Configure high availability specification

To configure high availability, fill out the following information in your DBCluster specification:

DBCluster:
  metadata:
    ...
  spec:
    ...
    availability:
      numberOfStandbys: NUMBER_OF_STANDBYS
      enableAutoFailover: true
      enableAutoHeal: true
      replayReplicationSlotsOnStandbys: false
      healthcheckPeriodSeconds: HEALTHCHECK_PERIOD
      autoFailoverTriggerThreshold: AUTOFAILOVER_TRIGGER_THRESHOLD
      autoHealTriggerThreshold: AUTOHEAL_TRIGGER_THRESHOLD

Replace the following variables:

NUMBER_OF_STANDBYS: number of standby nodes to set up. Setting this value to 0 disables high availability. The maximum value is 5. If you're not sure how many standby nodes you need, start with 2 for high resiliency.
(Optional) HEALTHCHECK_PERIOD: number of seconds to wait between each health check. The default value is 30. The minimum value is 1. The maximum value is 86400 (one day).
(Optional) AUTOFAILOVER_TRIGGER_THRESHOLD: number of times the health check can fail before a failover occurs. The default value is 3. The minimum value is 0, but if the value is set to 0, AlloyDB Omni uses the default value.
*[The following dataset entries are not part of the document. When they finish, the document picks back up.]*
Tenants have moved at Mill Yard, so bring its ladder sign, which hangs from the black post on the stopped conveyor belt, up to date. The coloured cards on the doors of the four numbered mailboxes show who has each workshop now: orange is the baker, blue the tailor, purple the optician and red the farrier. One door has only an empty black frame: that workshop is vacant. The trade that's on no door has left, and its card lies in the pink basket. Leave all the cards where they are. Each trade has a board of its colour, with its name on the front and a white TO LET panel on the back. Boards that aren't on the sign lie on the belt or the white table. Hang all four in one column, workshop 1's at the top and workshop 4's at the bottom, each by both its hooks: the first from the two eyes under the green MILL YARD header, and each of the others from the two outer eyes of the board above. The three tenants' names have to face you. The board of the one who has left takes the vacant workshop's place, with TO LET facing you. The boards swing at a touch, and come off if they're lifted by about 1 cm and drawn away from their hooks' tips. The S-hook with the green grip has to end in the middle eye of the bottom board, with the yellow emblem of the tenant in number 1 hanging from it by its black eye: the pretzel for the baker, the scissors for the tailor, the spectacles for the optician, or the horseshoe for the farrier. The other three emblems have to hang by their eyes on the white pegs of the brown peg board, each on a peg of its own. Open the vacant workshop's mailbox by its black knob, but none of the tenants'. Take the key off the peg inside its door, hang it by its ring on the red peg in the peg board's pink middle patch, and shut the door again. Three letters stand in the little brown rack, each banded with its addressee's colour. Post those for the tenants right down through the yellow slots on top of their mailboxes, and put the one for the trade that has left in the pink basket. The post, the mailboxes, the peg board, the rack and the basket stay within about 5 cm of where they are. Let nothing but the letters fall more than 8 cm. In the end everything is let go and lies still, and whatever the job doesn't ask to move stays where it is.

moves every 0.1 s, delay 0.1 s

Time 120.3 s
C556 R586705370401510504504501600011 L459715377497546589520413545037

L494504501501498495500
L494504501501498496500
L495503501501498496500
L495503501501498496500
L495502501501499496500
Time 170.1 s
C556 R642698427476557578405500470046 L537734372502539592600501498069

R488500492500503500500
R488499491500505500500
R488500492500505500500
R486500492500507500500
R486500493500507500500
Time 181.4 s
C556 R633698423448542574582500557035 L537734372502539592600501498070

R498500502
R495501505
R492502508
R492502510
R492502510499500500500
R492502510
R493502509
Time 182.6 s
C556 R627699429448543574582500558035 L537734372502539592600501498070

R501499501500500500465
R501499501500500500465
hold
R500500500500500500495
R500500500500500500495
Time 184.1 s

An automatic failover occurs if the healthcheck fails AUTOFAILOVER_TRIGGER_THRESHOLD times or for HEALTHCHECK_PERIOD * AUTOFAILOVER_TRIGGER_THRESHOLD seconds.
(Optional) AUTOHEAL_TRIGGER_THRESHOLD: number of times the health check can fail before auto-heal begins. The default value is 3. The minimum value is 0, but if the value is set to 0, AlloyDB Omni uses the default value.

An automatic recovery occurs if the healthcheck fails AUTOHEAL_TRIGGER_THRESHOLD times or for HEALTHCHECK_PERIOD * AUTOHEAL_TRIGGER_THRESHOLD seconds.

Apply your `DBCluster` specification

To apply your configured DBCluster specification, run one of the following command:

`alloydbctl`

alloydbctl apply -d "DEPLOYMENT_SPEC" -r "DBCLUSTER_SPECIFICATION"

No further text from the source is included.